Hopes for Michael’s future? Who knows? He has surpassed most milestones that may have been set for him. Every single one of his docs are amazed at his progress to the present and we all marvel at his potential. When we enlisted with his neurologist , I dropped off his CAT scans and hospital records to be previewed by this new doctor. After looking at the films and then meeting Mike (he was 6 mos. old at the time) he could not believe that he was the same baby that the films and records should have portrayed. His brain damage was that bad. His vision doctors continue to use his films to teach student doctors that even the most severe bleeds can heal. 
Our lifelong journey with Mikey was defined for us when he was about 20 mos. old, he hit a long stagnant plateau. With no sign of new progress, we thought this ‘was it’. All he did was belly crawl, eat and sleep, he barely sat up unless he was forced to sit up. On this particular Sunday afternoon, his PopPop was watching football in the another room, the French doors were closed, Watching football can generate some animated language and PopPop was screaming at the television to his team that was playing 500 hundred miles away, “Get the F*&king BALL”. This kind of emotional outburst was pretty common on Football Sundays and nobody paid much attention to it. While I sat at the kitchen table and Mom on the sofa watching her television show, Michael quietly climbed up opened the doors and pushed in a ball to PopPop. Once the shock wore off that he acted so independently, we all cried. Once again he showed us we were not done working. It’s been that kind of roller coaster ride over the last 15 years, but Michael seems to know how far to go as he leads us on this journey with him.
If there is a reason for all the bad that happened to Mikey in those first months of his life, I believe it was to save his mother’s life. I believe that had she stayed, she might be dead or would be in the worst unimaginable spot in anyone’s life, a situation that she never would have been able to safely live in and clearly did not have the courage to remove herself from, at that time. I frequently have a one sided conversation on my head, more like a rant “How did this happen? Do you even ask yourself that question? You were raised in a different world than you have chosen for yourself. I come from a world NOBODY would have the opportunity to hurt my child. I come from a world where if someone were to hurt my child out of frustration or anger, I would have to hurt them back, maybe even kill them.  Probably not kill, but definitely hurt them. Definitely. Count on that.”
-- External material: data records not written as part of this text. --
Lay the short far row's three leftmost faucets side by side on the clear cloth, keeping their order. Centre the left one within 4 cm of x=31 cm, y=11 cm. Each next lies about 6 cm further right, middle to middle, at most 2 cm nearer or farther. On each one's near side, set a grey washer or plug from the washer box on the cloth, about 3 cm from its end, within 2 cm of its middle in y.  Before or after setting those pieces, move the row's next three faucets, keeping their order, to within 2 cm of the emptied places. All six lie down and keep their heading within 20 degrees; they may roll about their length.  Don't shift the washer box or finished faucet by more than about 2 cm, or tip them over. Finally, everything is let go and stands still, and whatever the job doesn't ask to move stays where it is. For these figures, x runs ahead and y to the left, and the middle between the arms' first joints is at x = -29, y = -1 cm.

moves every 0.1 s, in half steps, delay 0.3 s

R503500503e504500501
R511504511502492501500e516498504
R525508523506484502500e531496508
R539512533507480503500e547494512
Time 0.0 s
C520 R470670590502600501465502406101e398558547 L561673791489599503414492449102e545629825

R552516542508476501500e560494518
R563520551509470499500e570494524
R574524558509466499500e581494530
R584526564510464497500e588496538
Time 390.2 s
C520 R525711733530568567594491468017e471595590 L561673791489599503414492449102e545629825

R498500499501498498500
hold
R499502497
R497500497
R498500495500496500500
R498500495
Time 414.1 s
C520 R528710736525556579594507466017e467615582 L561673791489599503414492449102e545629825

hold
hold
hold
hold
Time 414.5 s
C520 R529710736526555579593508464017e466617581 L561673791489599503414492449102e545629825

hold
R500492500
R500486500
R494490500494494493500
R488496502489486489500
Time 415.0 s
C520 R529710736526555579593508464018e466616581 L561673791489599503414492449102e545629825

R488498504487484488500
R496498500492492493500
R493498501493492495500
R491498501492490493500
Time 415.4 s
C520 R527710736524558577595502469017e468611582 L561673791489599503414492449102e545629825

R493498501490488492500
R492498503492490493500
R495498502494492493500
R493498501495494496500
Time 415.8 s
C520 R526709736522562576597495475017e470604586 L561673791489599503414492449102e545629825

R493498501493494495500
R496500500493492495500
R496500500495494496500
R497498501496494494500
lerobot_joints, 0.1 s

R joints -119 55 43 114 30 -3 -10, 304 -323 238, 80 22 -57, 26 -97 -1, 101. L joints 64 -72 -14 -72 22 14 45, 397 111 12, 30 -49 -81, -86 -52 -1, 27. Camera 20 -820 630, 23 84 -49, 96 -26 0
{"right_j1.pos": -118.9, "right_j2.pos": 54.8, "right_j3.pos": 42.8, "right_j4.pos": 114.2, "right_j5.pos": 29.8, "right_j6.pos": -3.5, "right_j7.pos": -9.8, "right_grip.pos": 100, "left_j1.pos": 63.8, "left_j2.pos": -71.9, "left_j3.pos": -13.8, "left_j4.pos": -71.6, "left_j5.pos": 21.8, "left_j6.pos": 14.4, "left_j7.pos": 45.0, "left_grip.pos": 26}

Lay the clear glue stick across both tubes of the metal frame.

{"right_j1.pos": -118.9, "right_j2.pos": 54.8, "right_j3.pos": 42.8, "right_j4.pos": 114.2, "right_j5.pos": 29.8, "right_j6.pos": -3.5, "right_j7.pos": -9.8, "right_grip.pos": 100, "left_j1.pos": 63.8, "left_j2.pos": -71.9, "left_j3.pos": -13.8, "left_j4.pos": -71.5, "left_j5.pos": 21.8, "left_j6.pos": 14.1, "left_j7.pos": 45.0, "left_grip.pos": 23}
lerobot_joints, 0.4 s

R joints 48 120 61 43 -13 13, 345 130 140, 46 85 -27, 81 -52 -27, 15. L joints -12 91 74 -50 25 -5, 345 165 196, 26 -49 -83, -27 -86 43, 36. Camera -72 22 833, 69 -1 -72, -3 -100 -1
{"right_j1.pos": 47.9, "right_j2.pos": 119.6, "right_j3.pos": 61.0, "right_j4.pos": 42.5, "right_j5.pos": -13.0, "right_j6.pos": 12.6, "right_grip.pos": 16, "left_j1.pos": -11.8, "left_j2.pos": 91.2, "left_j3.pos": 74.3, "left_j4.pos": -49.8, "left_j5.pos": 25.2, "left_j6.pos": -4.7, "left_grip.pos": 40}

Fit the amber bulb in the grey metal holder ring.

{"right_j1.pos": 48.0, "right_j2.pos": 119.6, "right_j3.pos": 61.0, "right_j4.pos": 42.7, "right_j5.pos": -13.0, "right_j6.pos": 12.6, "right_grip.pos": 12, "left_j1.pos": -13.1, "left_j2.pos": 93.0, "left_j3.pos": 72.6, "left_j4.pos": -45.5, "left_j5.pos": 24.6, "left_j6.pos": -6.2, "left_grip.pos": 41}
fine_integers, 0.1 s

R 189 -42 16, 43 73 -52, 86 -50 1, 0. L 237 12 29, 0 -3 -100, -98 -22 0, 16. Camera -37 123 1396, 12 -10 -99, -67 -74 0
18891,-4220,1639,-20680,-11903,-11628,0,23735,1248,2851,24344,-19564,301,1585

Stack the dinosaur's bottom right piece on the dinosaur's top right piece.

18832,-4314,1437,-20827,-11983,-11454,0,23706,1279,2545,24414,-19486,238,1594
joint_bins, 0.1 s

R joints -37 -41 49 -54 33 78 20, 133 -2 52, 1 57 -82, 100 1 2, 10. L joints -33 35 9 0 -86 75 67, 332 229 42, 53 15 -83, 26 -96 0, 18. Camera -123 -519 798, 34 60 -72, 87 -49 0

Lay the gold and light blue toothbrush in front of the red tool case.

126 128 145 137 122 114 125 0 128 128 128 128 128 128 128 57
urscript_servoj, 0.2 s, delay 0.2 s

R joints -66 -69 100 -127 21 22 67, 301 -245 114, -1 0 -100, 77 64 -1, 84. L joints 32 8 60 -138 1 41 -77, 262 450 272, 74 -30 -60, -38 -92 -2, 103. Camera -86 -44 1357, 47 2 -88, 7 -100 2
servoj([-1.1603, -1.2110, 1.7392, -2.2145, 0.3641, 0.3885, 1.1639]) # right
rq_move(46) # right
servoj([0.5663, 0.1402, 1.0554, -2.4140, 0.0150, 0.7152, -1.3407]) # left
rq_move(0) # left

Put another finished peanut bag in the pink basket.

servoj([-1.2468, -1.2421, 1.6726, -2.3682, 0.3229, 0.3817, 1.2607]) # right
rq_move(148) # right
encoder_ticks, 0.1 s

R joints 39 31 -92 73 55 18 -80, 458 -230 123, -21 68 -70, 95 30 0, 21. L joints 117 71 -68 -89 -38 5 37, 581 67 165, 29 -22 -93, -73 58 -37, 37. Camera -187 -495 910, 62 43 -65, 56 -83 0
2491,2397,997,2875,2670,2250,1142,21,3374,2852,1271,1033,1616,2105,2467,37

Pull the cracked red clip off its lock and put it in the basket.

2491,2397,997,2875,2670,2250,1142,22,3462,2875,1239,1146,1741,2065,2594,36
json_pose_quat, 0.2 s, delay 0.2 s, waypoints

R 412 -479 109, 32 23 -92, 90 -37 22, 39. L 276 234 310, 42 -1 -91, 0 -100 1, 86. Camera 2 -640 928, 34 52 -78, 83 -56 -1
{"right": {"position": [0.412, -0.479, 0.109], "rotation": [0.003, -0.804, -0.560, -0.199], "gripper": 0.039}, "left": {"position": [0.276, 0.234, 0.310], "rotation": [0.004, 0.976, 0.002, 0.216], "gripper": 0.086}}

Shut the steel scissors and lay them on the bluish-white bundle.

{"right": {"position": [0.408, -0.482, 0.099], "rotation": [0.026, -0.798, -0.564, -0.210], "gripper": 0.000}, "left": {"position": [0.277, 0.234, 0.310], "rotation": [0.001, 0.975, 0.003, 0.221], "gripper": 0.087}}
But because she is my daughter, my child, I bite my tongue and keep that conversation one-sided.
She probably has similar one-sided conversations with herself. I often see a sadness in her that she wishes things were easier for Mike. Every Mom wishes that for their child, no matter the life circumstance.
How could things be different for Michael? Certainly as a veteran Mommy, I know there are things that I would do differently. BUT, that is easy for me to say. We always have different standards for how we think our own children should be as parents and adults. I think that Mikey’s Mom does the best job that she can when it comes to being Mikey’s Mom. It’s not the job that I think I would do, But I am not her and I am not Mikey’s Mommy.  We all have to find our own way through life, just like Mikey.
Mikey's life is full and he has a diverse support network that will serve him well in most of his life situations. He is accepted for who he is but not given a free pass for unacceptable behavior just because he has some disabilities. He is expected to fit in with the rest of the family, mind his manners and do as he told. Most importantly Mikey is loved and a very loving human being who is naturally kind and considerate. He is truly a very graceful soul.
He inspires me at some of my lowest emotional moments and reminds me everyday that things could always be worse. For the moment we’re counting our blessings as we travel this road with such a great kid.